Bi-directional effects are rare
To investigate whether there are reverse causal associations between SUB and complex diseases (i.e., disease status leads to behavioural change), we performed a reverse MR analysis, designating a disease as the exposure and an SUB as the outcome (Methods). The number of diseases that showed significant effects on SUB at local FDR < 0.01 was small (Supplementary Table 13). For the diseases available from the UKB, only asthma showed significant negative effects on current smoking in the GSMR2 and Lasso analyses.

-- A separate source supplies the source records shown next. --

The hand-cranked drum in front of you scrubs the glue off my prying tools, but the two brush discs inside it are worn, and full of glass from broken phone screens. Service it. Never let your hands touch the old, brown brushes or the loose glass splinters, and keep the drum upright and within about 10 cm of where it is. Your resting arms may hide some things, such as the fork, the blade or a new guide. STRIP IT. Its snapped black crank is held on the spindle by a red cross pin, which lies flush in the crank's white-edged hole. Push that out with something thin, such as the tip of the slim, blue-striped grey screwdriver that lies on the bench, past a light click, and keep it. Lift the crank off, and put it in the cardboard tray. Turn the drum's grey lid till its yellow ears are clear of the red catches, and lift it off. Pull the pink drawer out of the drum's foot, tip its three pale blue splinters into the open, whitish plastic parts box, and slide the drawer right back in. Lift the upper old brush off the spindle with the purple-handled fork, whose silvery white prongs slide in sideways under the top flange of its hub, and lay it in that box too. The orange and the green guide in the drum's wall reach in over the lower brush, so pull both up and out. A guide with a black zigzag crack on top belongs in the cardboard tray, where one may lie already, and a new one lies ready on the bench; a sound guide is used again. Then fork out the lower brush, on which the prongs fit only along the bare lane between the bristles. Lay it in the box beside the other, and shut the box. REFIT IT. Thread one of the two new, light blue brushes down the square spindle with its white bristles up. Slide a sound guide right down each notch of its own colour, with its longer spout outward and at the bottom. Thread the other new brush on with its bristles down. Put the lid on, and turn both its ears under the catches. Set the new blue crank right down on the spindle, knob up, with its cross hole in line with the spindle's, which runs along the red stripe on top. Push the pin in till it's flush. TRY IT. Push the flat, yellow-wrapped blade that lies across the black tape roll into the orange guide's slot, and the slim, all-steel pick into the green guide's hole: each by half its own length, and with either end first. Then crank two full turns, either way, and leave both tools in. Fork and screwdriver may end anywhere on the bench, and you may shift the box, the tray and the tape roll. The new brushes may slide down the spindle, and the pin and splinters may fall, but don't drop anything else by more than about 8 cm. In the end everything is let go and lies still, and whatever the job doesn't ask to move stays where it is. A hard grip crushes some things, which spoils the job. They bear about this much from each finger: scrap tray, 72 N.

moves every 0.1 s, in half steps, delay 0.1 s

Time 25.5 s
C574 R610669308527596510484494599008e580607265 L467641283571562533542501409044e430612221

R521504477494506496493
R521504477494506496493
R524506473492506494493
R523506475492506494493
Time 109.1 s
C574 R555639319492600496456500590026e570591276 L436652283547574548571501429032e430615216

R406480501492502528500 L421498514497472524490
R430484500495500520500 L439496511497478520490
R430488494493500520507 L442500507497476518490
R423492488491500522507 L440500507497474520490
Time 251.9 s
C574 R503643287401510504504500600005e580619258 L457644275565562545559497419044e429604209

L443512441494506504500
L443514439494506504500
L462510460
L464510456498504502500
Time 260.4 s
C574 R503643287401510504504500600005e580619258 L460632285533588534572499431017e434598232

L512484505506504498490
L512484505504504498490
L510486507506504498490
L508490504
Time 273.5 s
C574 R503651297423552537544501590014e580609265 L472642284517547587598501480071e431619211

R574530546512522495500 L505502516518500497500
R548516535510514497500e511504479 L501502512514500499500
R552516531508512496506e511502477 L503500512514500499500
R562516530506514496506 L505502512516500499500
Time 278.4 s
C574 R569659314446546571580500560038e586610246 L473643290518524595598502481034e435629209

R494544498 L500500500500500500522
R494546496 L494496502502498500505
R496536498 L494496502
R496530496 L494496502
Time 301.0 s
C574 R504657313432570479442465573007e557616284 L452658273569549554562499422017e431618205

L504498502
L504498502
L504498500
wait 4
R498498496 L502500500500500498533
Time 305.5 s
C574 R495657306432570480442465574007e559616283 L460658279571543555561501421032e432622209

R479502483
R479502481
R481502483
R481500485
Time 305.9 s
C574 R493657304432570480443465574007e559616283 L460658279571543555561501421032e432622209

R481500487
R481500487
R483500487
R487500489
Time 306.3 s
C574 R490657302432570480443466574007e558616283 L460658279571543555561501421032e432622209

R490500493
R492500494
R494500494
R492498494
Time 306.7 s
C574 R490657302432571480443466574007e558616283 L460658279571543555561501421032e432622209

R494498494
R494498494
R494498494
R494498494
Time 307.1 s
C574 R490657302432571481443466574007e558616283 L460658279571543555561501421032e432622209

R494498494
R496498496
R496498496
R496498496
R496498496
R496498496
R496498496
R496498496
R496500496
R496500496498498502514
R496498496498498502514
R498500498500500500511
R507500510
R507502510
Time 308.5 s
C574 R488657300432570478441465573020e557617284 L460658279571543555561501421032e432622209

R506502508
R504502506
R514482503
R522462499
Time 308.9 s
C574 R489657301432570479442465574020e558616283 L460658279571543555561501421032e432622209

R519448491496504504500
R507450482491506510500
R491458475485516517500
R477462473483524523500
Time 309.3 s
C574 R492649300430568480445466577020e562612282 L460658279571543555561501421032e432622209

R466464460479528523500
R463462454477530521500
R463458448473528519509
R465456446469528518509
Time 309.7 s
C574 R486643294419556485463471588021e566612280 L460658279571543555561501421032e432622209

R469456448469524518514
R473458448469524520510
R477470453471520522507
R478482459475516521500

For the diseases available from the published studies, there was a strong positive effect of major depressive disorder (MDD) on smoking initiation (\({\widehat{b}}_{xy}=0.19\sim0.28\)) significant in 9 out of the 11 MR analyses, consistent with the previous findings50,51. Schizophrenia also showed a positive effect on smoking in multiple MR analyses, but the effect size was much smaller than that for MDD (Supplementary Table 13).